Александр Марголис о проблемах десталинизации
«Архивы спецслужб стали практически недоступны для историков»
Председатель Санкт-Петербургского отделения Всероссийского общества охраны памятников истории и культуры, председатель Совета петербургского НИЦ «Мемориал», историк Александр Марголис ответил на вопросы "МН".

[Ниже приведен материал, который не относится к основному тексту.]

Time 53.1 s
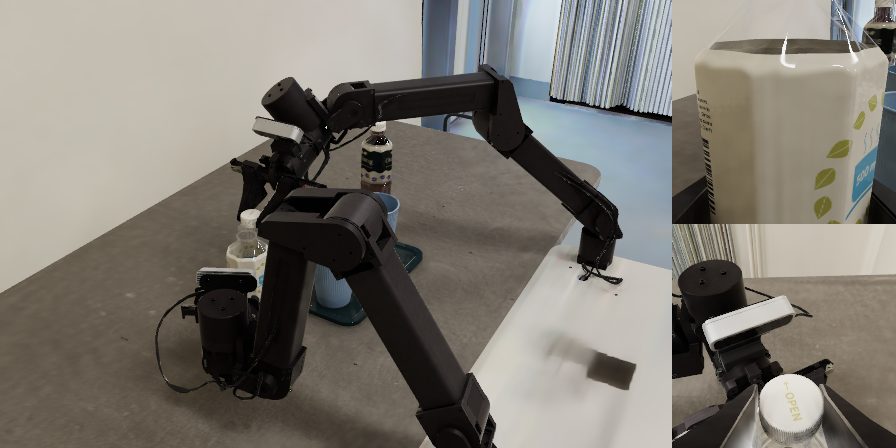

«Московские новости»: 29 октября, накануне Дня памяти жертв политических репрессий, в двух столицах пройдет акция «Возвращение имен»: с 10 утра до 10 вечера, сменяя друг друга, у Соловецких камней будут читать имена людей, расстрелянных в годы Большого террора. Впрочем, большая часть имен жертв неизвестна до сих пор. Выступая на конференции «Жизнь в терроре», вы сказали, что историкам сегодня все сложнее получить информацию о сталинском периоде в архивах. Почему?

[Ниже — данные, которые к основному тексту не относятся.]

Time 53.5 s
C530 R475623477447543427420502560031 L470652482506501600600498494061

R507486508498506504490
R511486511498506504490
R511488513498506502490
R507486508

Александр Марголис: На мой взгляд, с конца 1990-х годов оформился курс на свертывание процесса десталинизации и даже просто объективного изучения этих страниц нашей истории. Архивы спецслужб стали практически недоступны. Более того, недавний процесс над архангельским профессором Супруном показывает, что проникновение в эти архивы трактуется как уголовное деяние (историка, опубликовавшего архивные материалы о поляках и немцах, высланных на спецпоселение в Архангельскую область в 1940-х годах, обвинили в нарушении неприкосновенности частной жизни — «МН»).
МН: Но хотя бы общее число жертв сегодня известно?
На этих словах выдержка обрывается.